Wälzlein C, Scifoni E, Krämer M, Durante M
GSI Helmholtzzentrum für Schwerionenforschung GmbH, Planckstraße 1, D-64291 Darmstadt, Germany. Frankfurt Institute for Advanced Studies FIAS, Ruth-Moufang-Str. 1, D-60438 Frankfurt am Main, Germany. Technische Universität Darmstadt, Darmstadt, Germany.
Phys Med Biol. 2014 Mar 21;59(6):1441-58. doi: 10.1088/0031-9155/59/6/1441. Epub 2014 Feb 28.

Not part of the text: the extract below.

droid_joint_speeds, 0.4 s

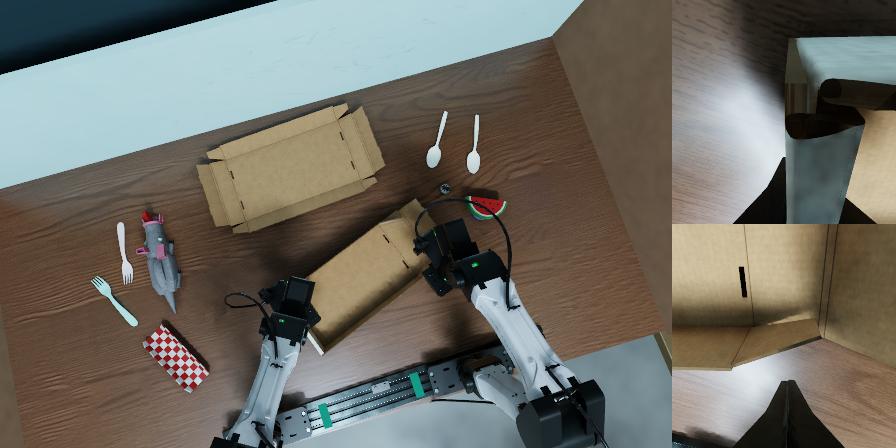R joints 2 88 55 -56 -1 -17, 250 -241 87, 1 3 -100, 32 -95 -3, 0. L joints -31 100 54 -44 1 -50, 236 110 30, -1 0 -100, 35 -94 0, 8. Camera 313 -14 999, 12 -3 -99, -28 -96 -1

A possible dose enhancement effect by proton or electron irradiation in the vicinity of nanoparticles consisting of different high Z atomic materials has been investigated using the track structure Monte Carlo code TRAX. In the simulations, Fe, Ag, Gd, Pt and Au nanoparticles (r = 22 and 2 nm) were irradiated with monoenergetic proton beams at energies of therapeutic interest (2, 80 and 300 MeV) and 44 keV electrons. Due to the large number of electrons in atoms with high atomic numbers, many electrons can be released in Auger cascades in addition to the primary ionization process. The potential additional nanoscopic radial dose contributions in the presence of metallic nanoparticles are assessed by comparison with liquid water and water simulated with the same density as the metallic materials. We find a noticeable impact of Auger electrons emitted from the nanoparticles. Special focus has been given to the assessment of complete sets of low-energy electron cross sections for the nanoparticle materials.
使用径迹结构蒙特卡罗代码TRAX,研究了在由不同高Z原子材料组成的纳米颗粒附近,质子或电子辐照可能产生的剂量增强效应。在模拟中,用具有治疗意义的能量(2、80和300 MeV)的单能质子束和44 keV电子辐照Fe、Ag、Gd、Pt和Au纳米颗粒(半径分别为22和2 nm)。由于高原子序数原子中有大量电子,除了初级电离过程外,许多电子还能在俄歇级联反应中释放出来。通过与液态水以及模拟的与金属材料密度相同的水进行比较,评估了金属纳米颗粒存在时潜在的额外纳米级径向剂量贡献。我们发现纳米颗粒发射的俄歇电子有显著影响。特别关注了纳米颗粒材料低能电子截面完整数据集的评估。